C implementations are not required to support string literal modification, which has the benefits like:
standard-conforming C programs can be translated into images that can be be burned into ROM chips, such that their string literals are accessed directly from that ROM image without having to be copied into RAM on start-up.
compilers can condense the storage for string literals by taking advantage of situations when one literal is a suffix of another. The expression "string" + 2 == "ring" can yield true. Since a strictly conforming program will not do something like "ring"[0] = 'w', due to that being undefined behavior, such a program will thereby avoid falling victim to the surprise of "string" unexpectedly turning into "stwing".
There are several reasons for which you had better not to modify them:
The first is that the operating system and/or the compiler can enforce the non-writable property of string literals, putting them in read-only memory (e.g. ROM) or in the .text segment.
second, the compiler is allowed to merge string literals together, so if you modify (and do it successfully) you can get surprises later because other literals (that have been merged because e.g. one of them is a suffix of the other) change apparently by no reason.
if you need an initialized string that is modifiable, you can do it by allocating an array with a declaration, as in (which you can freely modify):
char array[100] = "abc"; // initialized to { 'a' ,'b', 'c', '\0',
// /* and 96 more '\0' characters */
// };
I am bit confused when to allocate memory to a char * and when to point it to a const string.
Yes, I understand that if I wish to modify the string, I need to allocate it memory.
But in cases when I don't wish to modify the string to which I point and just need to pass the value should I just do the below? What are the disadvantages in the below steps as compared to allocating memory with malloc?
char *str = NULL;
str = "This is a test";
str = "Now I am pointing here";
Let's try again your example with the -Wwrite-strings compiler warning flag, you will see a warning:
warning: initialization discards 'const' qualifier from pointer target type
This is because the type of "This is a test" is const char *, not char *. So you are losing the constness information when you assign the literal address to the pointer.
For historical reasons, compilers will allow you to store string literals which are constants in non-const variables.
This is, however, a bad behavior and I suggest you to use -Wwrite-strings all the time.
If you want to prove it for yourself, try to modify the string:
char *str = "foo";
str[0] = 'a';
This program behavior is undefined but you may see a segmentation fault on many systems.
Running this example with Valgrind, you will see the following:
Process terminating with default action of signal 11 (SIGSEGV)
Bad permissions for mapped region at address 0x4005E4
The problem is that the binary generated by your compiler will store the string literals in a memory location which is read-only. By trying to write in it you cause a segmentation fault.

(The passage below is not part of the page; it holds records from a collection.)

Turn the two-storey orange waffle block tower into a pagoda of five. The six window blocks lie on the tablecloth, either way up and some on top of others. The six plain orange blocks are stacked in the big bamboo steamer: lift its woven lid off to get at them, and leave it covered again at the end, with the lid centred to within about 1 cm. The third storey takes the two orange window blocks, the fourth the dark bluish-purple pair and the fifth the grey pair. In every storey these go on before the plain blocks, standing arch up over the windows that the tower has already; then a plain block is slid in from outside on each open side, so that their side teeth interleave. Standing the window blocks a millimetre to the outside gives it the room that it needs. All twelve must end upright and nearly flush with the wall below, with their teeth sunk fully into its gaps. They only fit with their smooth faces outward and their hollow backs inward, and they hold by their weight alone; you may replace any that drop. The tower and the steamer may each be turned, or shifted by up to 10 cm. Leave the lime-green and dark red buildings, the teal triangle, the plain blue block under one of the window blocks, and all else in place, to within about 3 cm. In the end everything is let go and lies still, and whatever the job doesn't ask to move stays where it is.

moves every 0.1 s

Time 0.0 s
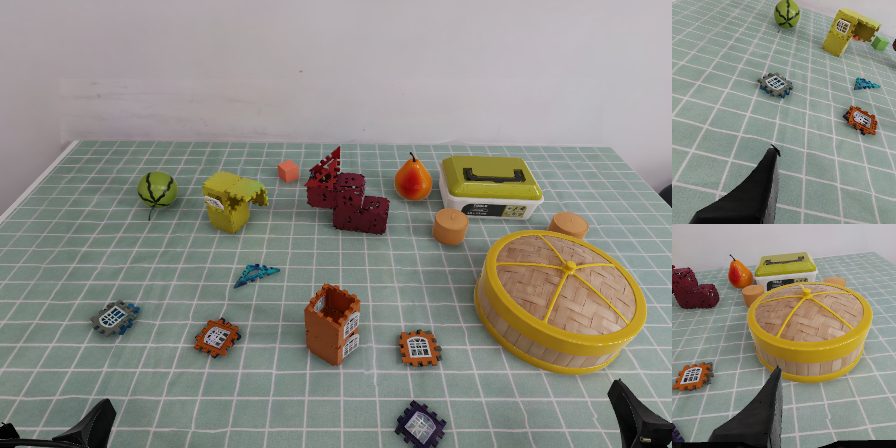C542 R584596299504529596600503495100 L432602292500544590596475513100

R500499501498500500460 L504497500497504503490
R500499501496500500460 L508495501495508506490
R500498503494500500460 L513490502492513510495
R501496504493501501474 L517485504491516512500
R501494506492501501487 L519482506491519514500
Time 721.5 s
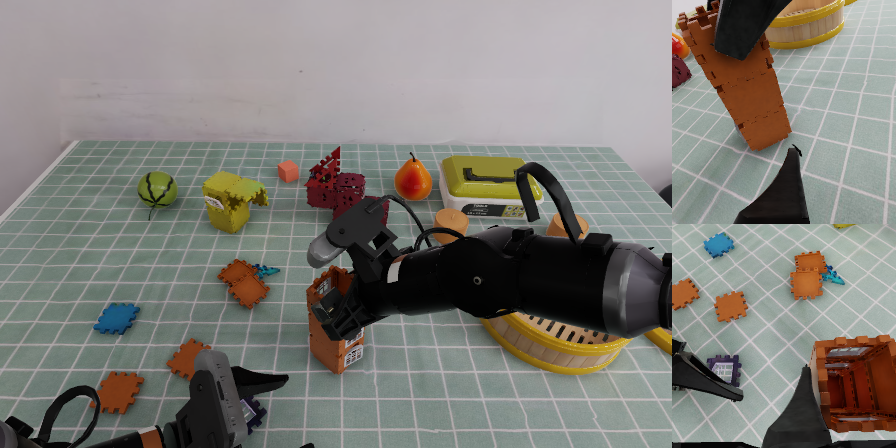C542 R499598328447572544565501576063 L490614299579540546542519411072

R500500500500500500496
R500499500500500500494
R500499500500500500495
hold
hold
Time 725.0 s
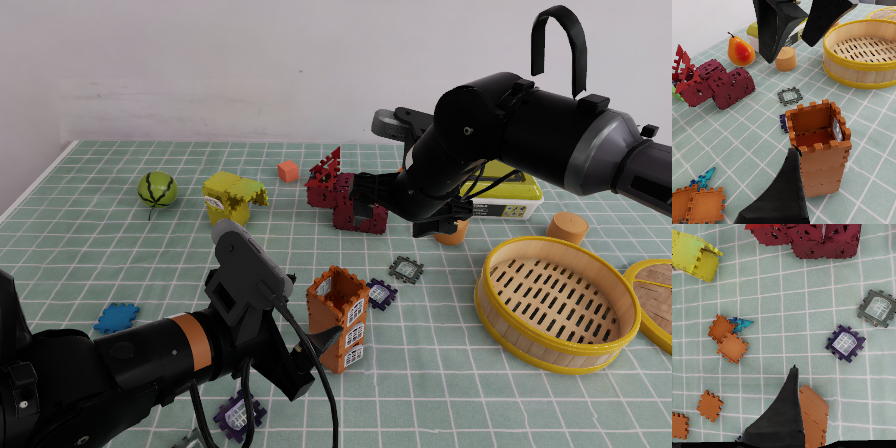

What is important to understand is that you are dealing here with two different systems:
The C typing system which is something to help you to write correct code and can be easily "muted" (by casting, etc.)

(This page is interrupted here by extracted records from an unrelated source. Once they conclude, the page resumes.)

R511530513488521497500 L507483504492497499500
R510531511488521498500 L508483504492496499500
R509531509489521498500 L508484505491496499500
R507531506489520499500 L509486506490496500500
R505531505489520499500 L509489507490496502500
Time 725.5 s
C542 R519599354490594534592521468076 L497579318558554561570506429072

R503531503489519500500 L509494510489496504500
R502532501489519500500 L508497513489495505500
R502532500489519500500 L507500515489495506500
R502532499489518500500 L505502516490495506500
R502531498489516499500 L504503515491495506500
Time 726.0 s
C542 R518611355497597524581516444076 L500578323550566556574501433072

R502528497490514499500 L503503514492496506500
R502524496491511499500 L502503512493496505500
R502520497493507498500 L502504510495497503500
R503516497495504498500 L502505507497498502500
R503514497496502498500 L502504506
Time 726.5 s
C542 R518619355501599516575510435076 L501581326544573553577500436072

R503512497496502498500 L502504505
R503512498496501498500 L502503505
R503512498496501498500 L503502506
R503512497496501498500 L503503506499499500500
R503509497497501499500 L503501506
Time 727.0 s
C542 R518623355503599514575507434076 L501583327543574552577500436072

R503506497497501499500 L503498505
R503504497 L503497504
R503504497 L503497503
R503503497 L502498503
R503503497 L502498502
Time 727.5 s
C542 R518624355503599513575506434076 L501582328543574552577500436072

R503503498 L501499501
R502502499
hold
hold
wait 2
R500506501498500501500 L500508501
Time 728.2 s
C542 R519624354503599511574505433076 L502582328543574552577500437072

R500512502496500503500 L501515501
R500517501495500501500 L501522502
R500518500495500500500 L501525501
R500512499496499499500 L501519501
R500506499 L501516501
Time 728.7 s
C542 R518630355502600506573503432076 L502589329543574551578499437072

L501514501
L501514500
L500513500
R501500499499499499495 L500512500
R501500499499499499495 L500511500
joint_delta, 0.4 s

The Kernel memory page permissions which are here to protect your system and which shall always be honored.
Again, for historical reasons, this is a point where 1. and 2. do not agree. Or to be more clear, 1. is much more permissive than 2. (resulting in your program being killed by the kernel).
So don't be fooled by the compiler, the string literals you are declaring are really constant and you cannot do anything about it!
Considering your pointer str read and write is OK.
However, to write correct code, it should be a const char * and not a char *. With the following change, your example is a valid piece of C:
const char *str = "some string";
str = "some other string";
(const char * pointer to a const string)
In this case, the compiler does not emit any warning. What you write and what will be in memory once the code is executed will match.
Note: A const pointer to a const string being const char *const:
const char *const str = "foo";
The rule of thumb is: always be as constant as possible.
If you need to modify the string, use dynamic allocation (malloc() or better, some higher level string manipulation function such as strdup, etc. from the libc), if you don't need to, use a string literal.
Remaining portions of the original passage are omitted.